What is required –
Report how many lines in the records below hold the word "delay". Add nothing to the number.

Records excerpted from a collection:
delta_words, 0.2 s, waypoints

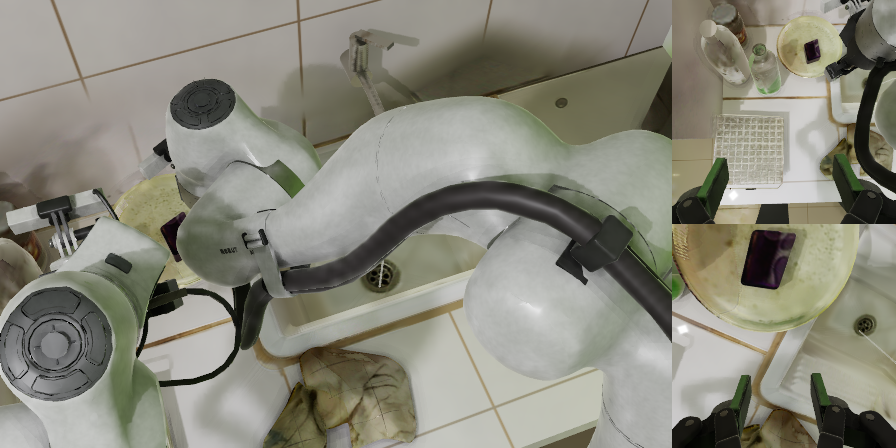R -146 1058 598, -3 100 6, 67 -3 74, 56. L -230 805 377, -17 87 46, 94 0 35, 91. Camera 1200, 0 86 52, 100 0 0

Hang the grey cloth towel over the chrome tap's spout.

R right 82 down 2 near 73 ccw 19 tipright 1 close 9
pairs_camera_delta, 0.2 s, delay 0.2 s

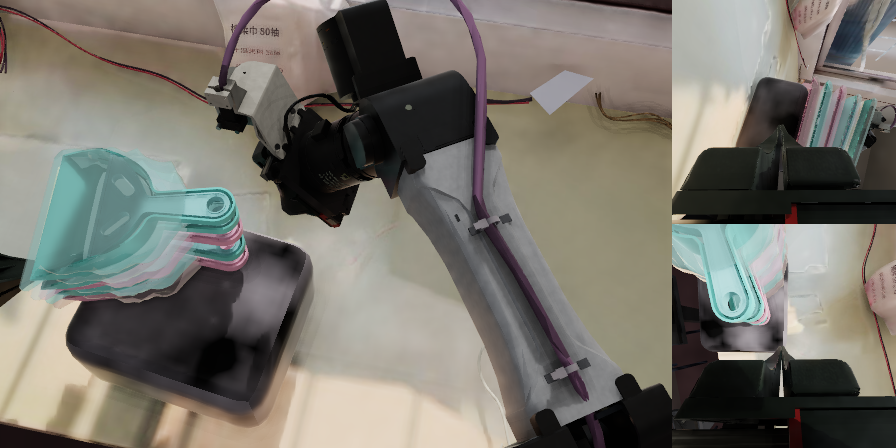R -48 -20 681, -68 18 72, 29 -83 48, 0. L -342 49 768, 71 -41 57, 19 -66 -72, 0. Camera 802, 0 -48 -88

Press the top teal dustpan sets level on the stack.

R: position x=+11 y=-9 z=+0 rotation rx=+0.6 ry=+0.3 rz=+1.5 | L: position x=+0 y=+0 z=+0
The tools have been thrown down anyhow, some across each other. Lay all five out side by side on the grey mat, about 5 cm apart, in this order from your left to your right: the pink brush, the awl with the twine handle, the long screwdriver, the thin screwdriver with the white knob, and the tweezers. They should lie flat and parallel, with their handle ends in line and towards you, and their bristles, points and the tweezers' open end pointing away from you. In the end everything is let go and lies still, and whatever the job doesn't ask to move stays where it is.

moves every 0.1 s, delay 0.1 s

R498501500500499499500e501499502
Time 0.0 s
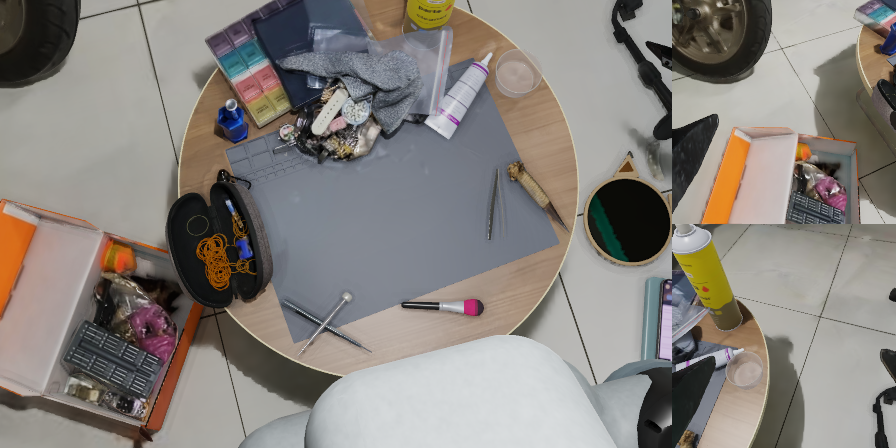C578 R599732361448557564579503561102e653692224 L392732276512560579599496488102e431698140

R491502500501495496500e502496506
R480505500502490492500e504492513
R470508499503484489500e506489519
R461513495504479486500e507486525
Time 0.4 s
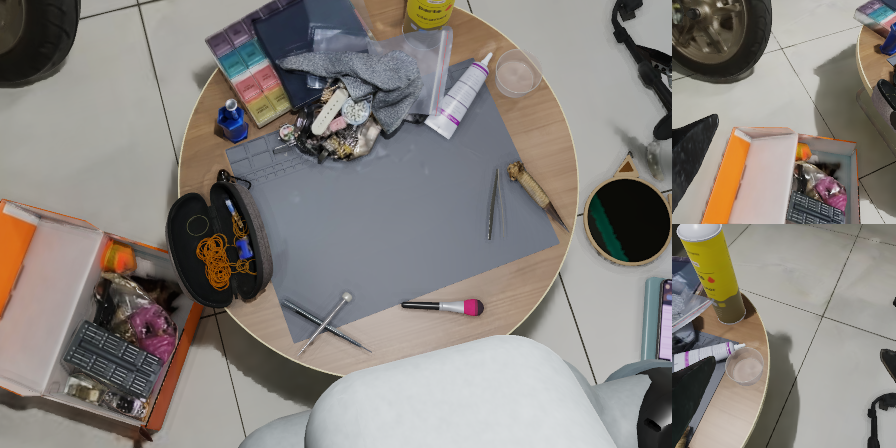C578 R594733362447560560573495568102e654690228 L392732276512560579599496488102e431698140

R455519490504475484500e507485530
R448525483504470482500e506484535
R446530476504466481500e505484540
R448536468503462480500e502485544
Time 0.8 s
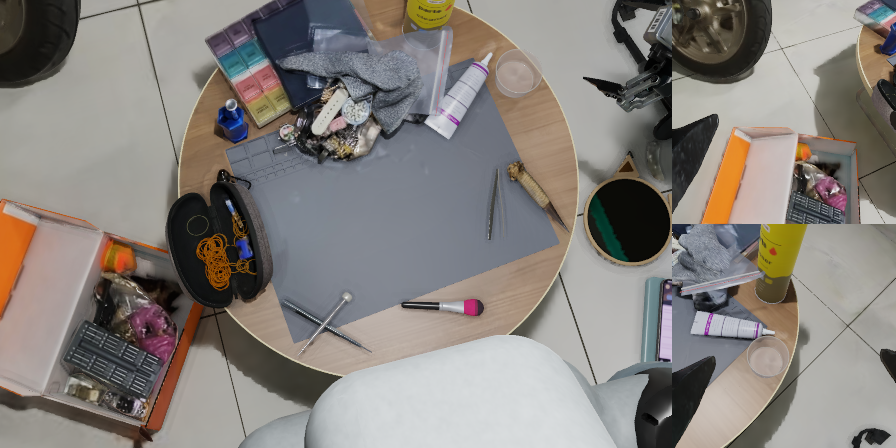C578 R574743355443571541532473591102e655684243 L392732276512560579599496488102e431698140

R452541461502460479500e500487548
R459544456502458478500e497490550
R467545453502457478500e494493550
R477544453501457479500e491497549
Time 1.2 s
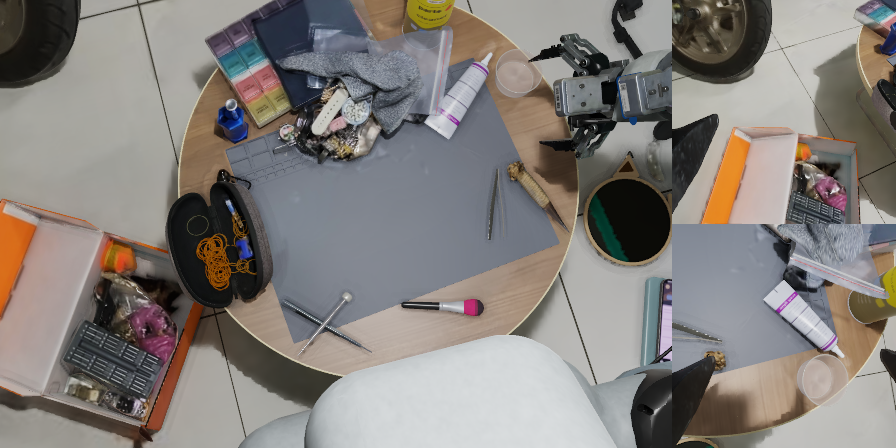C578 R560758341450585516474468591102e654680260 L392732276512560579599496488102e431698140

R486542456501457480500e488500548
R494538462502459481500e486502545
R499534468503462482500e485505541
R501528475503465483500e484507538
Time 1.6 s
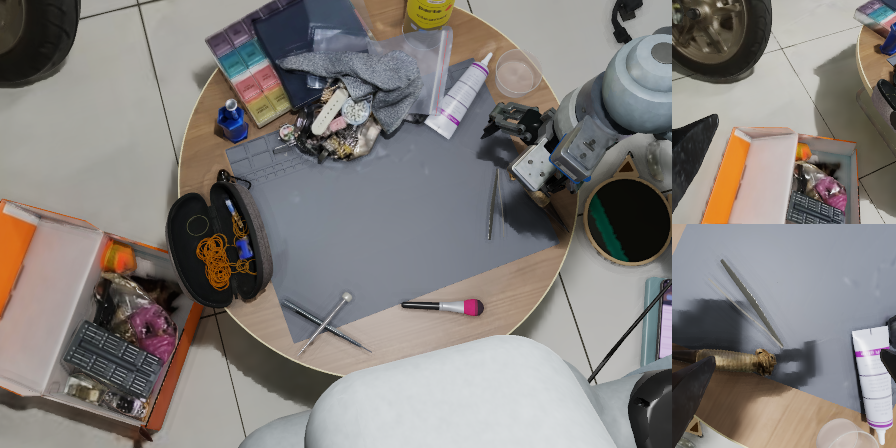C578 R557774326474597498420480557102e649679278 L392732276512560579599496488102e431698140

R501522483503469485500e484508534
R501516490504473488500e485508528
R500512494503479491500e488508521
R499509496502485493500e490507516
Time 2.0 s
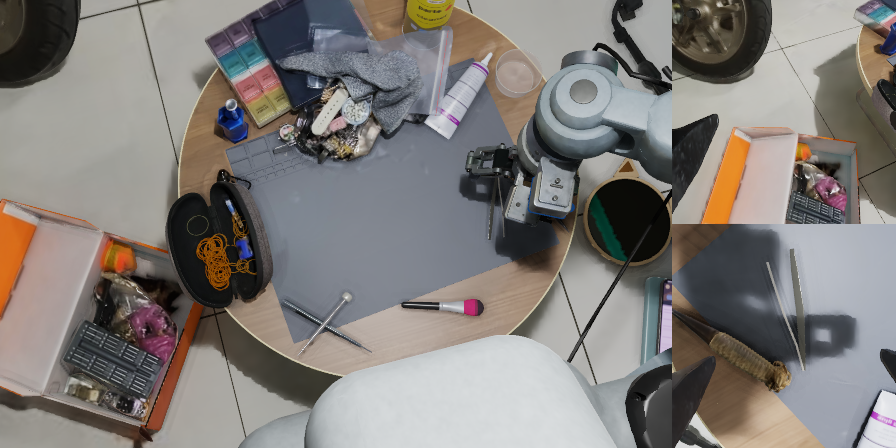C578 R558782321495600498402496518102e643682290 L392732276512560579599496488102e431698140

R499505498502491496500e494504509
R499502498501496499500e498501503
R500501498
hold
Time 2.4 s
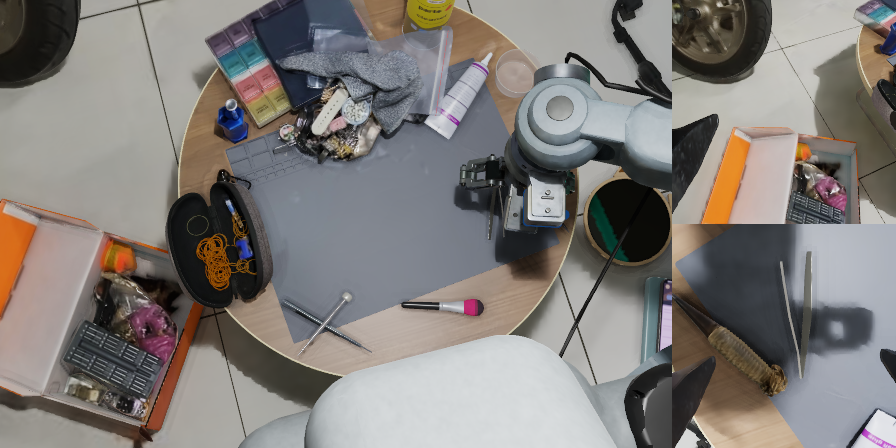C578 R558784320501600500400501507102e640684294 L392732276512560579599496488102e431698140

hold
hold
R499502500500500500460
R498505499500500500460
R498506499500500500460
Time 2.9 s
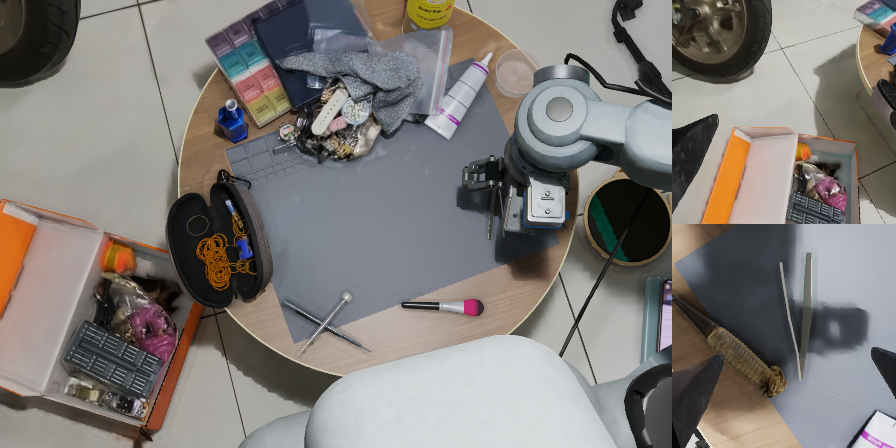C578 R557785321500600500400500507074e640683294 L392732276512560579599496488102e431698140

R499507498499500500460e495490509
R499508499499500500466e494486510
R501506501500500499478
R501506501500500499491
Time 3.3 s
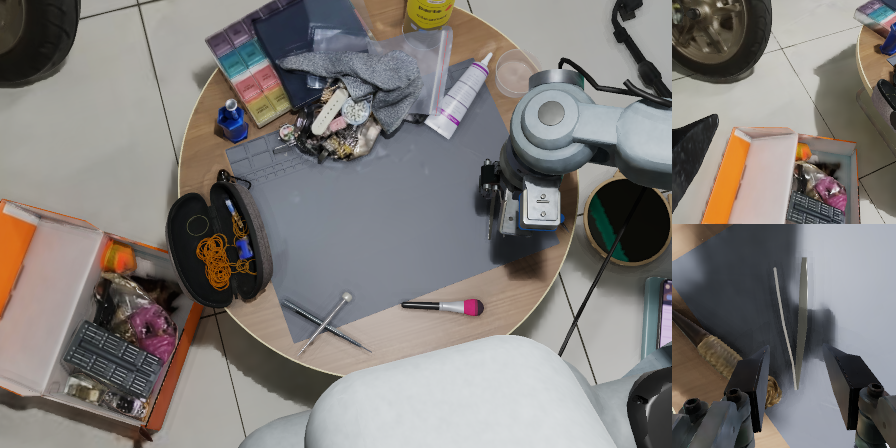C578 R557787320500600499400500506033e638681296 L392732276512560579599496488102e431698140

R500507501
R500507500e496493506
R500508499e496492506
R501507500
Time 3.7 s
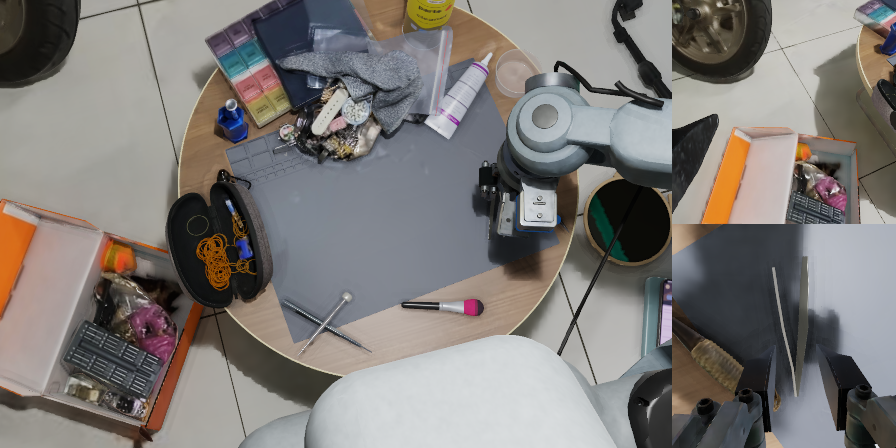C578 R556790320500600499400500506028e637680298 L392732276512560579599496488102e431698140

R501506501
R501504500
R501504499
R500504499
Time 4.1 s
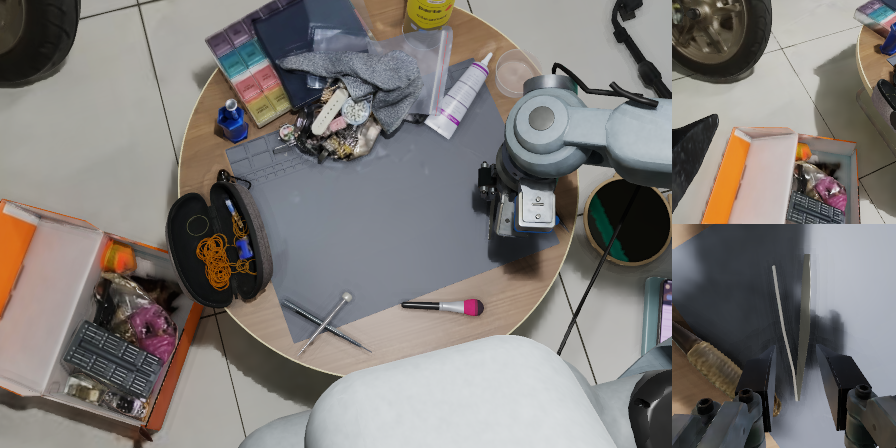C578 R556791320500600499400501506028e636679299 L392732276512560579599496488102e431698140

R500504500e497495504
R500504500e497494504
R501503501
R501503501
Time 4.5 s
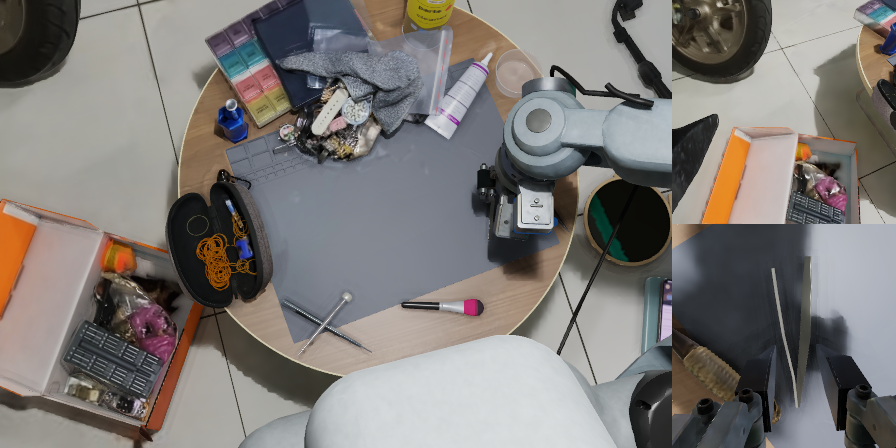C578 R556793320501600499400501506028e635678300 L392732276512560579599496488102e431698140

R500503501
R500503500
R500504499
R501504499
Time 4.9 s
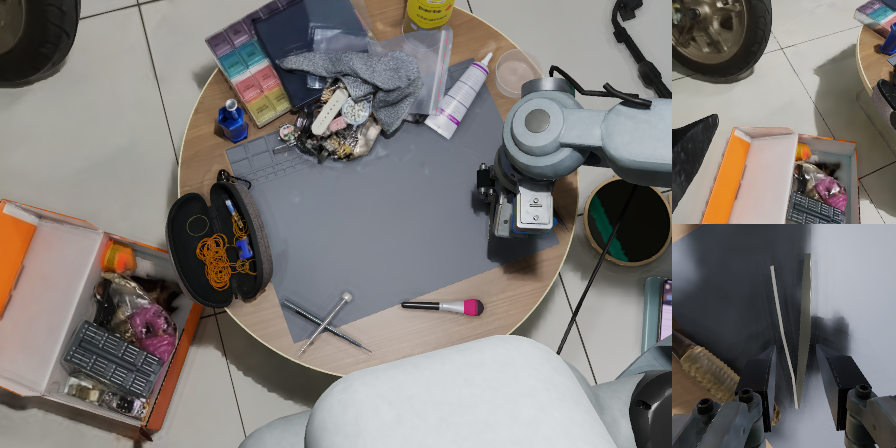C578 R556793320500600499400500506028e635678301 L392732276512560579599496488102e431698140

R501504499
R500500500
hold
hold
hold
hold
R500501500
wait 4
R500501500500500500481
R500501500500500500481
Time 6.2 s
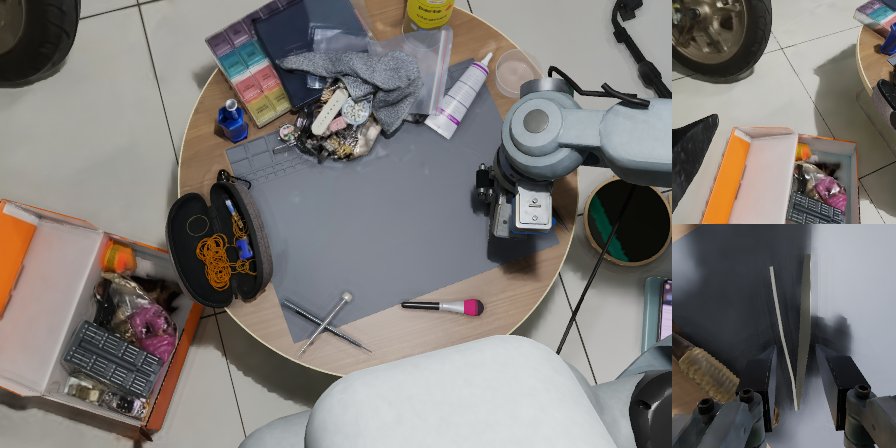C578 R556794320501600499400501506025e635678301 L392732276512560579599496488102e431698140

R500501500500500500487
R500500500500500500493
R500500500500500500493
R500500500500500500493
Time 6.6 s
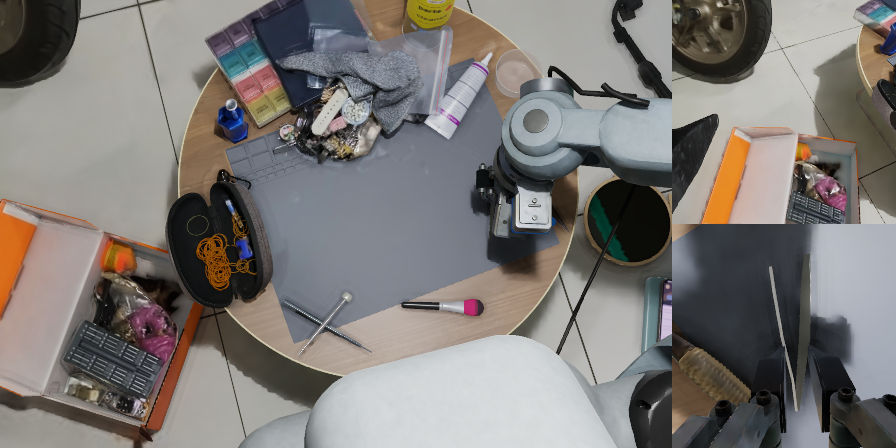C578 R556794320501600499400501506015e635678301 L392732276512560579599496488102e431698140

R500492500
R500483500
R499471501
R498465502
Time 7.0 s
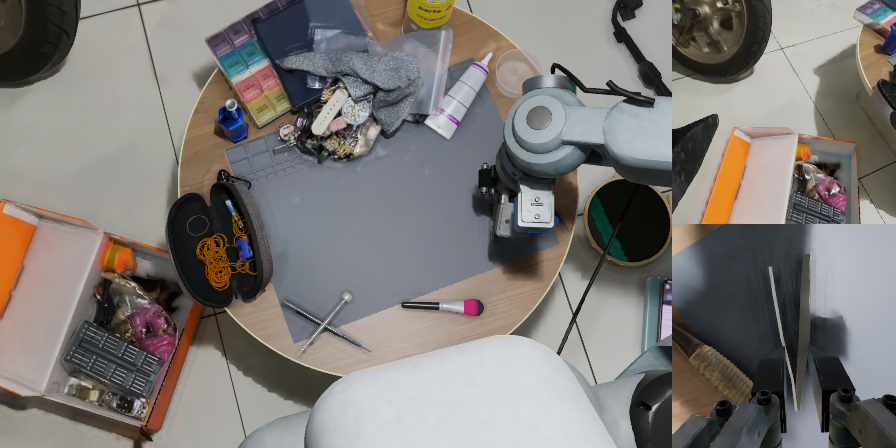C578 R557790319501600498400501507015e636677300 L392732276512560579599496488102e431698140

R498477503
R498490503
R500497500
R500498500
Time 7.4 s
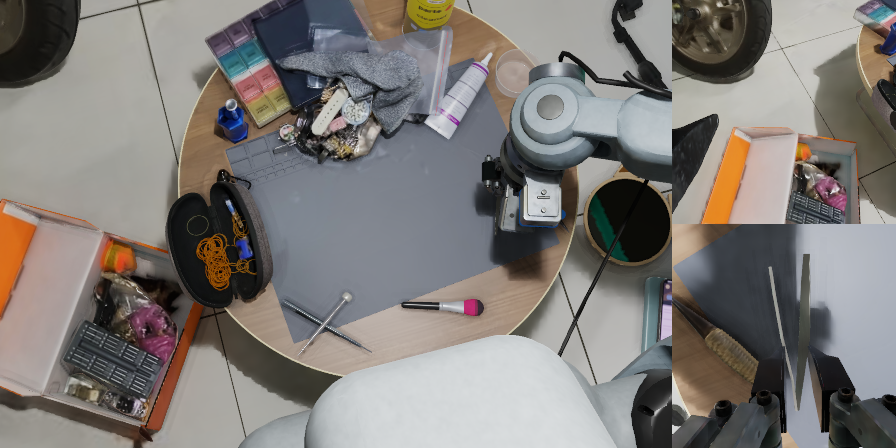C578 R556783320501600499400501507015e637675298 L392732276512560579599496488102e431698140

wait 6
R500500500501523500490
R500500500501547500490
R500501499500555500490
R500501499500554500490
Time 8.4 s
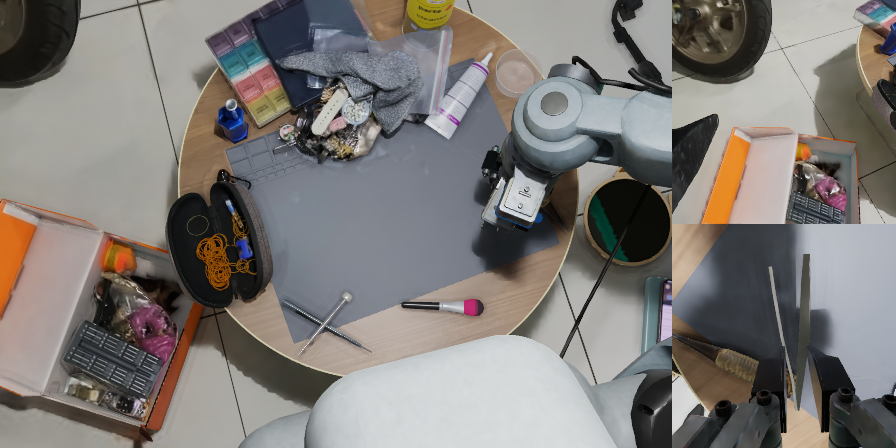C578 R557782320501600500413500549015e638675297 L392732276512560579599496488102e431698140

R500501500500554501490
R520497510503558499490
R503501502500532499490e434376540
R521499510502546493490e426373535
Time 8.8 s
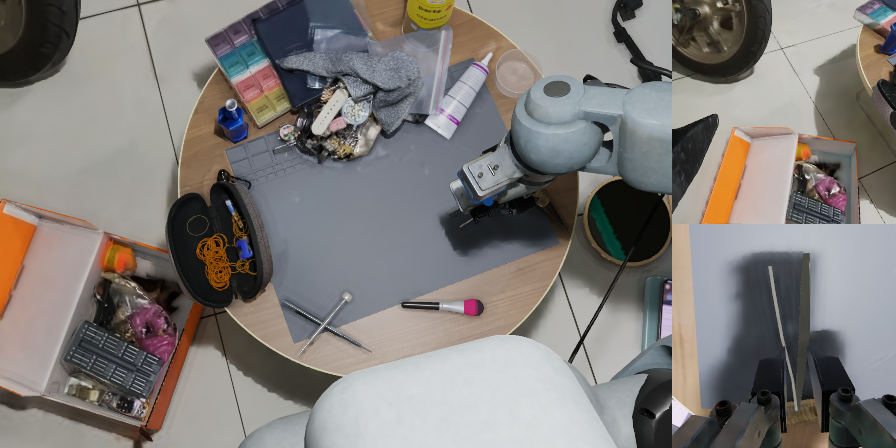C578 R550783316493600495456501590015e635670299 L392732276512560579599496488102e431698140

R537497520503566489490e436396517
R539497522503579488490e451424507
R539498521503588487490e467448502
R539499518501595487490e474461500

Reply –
2